A. Like any other religion, the religion of ancient Israel changed over time. Jesus lived in the first century CE, but the last books of the Old Testament were written in the fourth century BCE — that’s a gap of almost half a millennium. Israel’s religion went through some dramatic changes during those years. Imagine you’re hosting a visitor who knows nothing about the United States. She marvels at the culture and the technology, our high-rises and our ethnic diversity. To help her understand it, would you tell her, “Just read the Constitution, and everything will be clear”? That’s the modern equivalent of trying to explain Jesus’ Judaism by reading the Old Testament. The Jewish world of the New Testament would be unrecognizable if all you knew was the Old Testament.

Q. Can you give some examples of what changed during the gap years?
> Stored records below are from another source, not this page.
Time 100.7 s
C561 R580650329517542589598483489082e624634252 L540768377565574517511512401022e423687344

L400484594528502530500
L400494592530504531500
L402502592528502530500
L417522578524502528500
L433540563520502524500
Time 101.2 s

A. Luke wrote in his Gospel that on the Sabbath day, Jesus went to the synagogue, “as was his custom.” There are no synagogues in the Old Testament. Jesus’ disciples call him “rabbi.” There are no rabbis in the Old Testament. Jesus debates with the Pharisees. There are no Pharisees in the Old Testament. These are just some of the religious institutions that were unknown at the time of the Old Testament that came into existence during the gap years, and that are simply taken for granted in the New Testament.

Q. What are we missing when we study the Bible without this context?
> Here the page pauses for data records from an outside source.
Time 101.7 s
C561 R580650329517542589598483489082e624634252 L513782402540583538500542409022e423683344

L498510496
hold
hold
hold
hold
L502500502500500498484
A. Most Christians today know very little about the Jewish world of the New Testament. This has led some to make exaggerated claims about the originality of Jesus. That’s the sad part — the long history of antagonism between Christians and Jews, much of which stems from the erroneous belief that Christianity has somehow replaced Judaism. Reading the ancient Jewish texts outside the Bible helps to correct this misperception and to understand Jesus within his proper Jewish context.